Mas então por que o Brasil é destino preferencial de tantas famílias russas?

Para Svetlana Ruseishvili, é uma alternativa melhor do que a Rússia para muitas mulheres. “As mulheres que vêm ao Brasil querem principalmente que sua voz seja ouvida no momento de dar à luz. Todas relatam que na Rússia isso é impensável”, diz.

A pesquisadora explica que muitas mães sentem falta de um atendimento mais exclusivo e amistoso no país do leste europeu, em especial nos hospitais públicos. E os serviços particulares podem ser caríssimos.
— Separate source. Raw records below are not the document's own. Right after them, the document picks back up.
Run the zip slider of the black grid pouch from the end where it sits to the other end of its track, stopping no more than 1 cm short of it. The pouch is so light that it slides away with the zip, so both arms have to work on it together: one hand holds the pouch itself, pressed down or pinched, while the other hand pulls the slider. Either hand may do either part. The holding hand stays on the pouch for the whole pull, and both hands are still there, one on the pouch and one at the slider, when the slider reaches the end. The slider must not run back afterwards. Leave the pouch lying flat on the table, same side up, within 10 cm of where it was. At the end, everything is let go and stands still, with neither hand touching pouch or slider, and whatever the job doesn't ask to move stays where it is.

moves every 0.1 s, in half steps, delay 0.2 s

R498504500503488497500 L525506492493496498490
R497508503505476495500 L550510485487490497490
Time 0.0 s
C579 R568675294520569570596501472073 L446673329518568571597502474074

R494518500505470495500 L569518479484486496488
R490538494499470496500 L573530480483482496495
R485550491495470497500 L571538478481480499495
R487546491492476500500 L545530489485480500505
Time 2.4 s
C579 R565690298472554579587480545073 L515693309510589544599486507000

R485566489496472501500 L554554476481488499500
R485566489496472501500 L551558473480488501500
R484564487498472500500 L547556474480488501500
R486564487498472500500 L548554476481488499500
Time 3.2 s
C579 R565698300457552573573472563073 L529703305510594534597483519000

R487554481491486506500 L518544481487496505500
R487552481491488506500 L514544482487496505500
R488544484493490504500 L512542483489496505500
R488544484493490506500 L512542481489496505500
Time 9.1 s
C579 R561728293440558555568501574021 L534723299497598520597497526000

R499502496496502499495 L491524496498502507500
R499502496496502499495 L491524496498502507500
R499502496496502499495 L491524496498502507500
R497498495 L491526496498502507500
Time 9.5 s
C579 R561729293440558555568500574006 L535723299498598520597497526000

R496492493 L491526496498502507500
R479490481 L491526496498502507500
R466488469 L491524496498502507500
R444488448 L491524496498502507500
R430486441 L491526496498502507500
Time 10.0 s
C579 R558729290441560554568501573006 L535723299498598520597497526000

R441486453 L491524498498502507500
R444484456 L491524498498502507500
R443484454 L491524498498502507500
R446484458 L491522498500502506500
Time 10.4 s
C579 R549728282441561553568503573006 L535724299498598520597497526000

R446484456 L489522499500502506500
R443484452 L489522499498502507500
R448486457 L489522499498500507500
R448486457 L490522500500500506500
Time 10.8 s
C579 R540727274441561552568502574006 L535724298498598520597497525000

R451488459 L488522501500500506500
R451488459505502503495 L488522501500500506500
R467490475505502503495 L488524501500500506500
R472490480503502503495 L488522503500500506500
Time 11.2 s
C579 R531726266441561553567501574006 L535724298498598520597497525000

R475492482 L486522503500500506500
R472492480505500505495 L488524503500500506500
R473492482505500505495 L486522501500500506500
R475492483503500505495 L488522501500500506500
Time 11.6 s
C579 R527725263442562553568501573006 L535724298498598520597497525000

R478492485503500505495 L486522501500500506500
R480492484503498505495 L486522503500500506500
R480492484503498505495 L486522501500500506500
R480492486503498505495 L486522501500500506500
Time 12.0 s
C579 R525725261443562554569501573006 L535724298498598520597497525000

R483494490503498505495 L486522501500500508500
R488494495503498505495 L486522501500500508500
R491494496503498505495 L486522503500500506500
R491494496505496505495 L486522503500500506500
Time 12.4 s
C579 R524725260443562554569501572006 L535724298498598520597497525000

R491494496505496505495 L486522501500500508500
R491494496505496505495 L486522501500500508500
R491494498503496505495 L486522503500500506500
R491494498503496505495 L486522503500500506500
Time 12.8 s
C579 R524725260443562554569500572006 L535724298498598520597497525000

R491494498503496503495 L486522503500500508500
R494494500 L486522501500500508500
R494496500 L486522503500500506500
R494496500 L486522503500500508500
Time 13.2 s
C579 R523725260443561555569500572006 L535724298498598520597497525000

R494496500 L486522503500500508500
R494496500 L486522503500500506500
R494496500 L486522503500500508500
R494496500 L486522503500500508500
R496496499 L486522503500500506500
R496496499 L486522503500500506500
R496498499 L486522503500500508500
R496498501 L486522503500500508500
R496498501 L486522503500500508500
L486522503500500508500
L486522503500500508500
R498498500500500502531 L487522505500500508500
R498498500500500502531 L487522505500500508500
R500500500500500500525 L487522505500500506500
Além disso, há um crescente interesse pelos partos humanizados e realizados em casa, mas o parto domiciliar é proibido por lei na Rússia e obstetrizes pegas realizando o procedimento fora do hospital podem enfrentar processos criminais.

Segundo Ruseishvili, as famílias russas que buscam o Brasil são de classe média ou alta e trabalham em áreas que permitem o trabalho à distância. Justamente por isso, têm condições financeiras para buscar serviços mais especializados e humanizados – algo que não está disponível para a maioria das brasileiras.

“Mas há também aquelas que vão aos serviços públicos brasileiros – e muitas dizem ser melhor do que na Rússia”, diz.

As mulheres que viajam ao Brasil afirmam ainda buscar uma alimentação mais saudável, um clima amigável e o contato com a natureza.

“Além de fazer o parto em casa – que é proibido na Rússia – queria fugir do inverno, ver o oceano, comer frutas frescas e conhecer um novo país e uma nova cultura”, diz Anastasia.

“Eu sei que no Brasil muitas mulheres escolhem a cesariana. Mas o Brasil também tem uma tradição profunda de ajuda às mulheres. Uma das parteiras mais famosas em todo o mundo por defender o parto natural vive no seu país. É incrível e fiquei feliz em fazer parte disso”, diz, se referindo à parteira mexicana Naoli Vinaver, que popularizou várias técnicas de parto natural e hoje mora e trabalha em Florianópolis. 

Passaporte brasileiro

Mais um ponto-chave para muitas das famílias – inclusive para a da russa de Sochi – é a possibilidade de dar aos filhos a nacionalidade brasileira.

“Dar mais oportunidades ao nosso bebê nos pareceu uma boa ideia, especialmente agora com a guerra na Ucrânia.” 

Desde a invasão em 2022, a União Europeia (UE) passou a dificultar a emissão de vistos para turistas russos. Antes disso, os EUA já haviam encerrado seus serviços consulares em todo o país.